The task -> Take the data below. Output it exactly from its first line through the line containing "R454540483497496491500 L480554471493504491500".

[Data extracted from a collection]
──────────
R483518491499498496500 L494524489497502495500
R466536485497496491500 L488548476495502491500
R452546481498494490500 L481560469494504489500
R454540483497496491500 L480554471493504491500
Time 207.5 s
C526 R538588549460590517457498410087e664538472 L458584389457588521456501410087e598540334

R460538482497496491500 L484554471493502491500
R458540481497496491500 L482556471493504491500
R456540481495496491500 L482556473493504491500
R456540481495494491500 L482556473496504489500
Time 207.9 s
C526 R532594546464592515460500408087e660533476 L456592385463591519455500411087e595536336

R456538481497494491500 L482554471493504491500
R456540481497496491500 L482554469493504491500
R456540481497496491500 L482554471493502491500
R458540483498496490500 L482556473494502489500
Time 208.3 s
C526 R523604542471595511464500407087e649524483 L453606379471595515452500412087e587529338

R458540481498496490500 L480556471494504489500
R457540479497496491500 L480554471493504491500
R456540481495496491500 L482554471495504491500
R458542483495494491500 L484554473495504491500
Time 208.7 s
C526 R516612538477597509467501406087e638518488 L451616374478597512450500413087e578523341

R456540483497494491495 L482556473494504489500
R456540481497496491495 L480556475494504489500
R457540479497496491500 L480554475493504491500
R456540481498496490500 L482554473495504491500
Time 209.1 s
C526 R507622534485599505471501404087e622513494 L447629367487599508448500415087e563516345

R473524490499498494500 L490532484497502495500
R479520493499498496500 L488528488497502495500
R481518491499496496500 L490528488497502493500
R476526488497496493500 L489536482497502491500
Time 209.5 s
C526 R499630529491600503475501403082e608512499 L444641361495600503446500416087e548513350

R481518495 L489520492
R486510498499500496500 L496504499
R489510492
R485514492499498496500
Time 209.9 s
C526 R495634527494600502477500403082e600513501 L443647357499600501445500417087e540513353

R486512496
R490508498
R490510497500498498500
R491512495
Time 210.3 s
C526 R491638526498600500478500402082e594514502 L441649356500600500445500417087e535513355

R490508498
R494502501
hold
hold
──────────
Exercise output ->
R483518491499498496500 L494524489497502495500
R466536485497496491500 L488548476495502491500
R452546481498494490500 L481560469494504489500
R454540483497496491500 L480554471493504491500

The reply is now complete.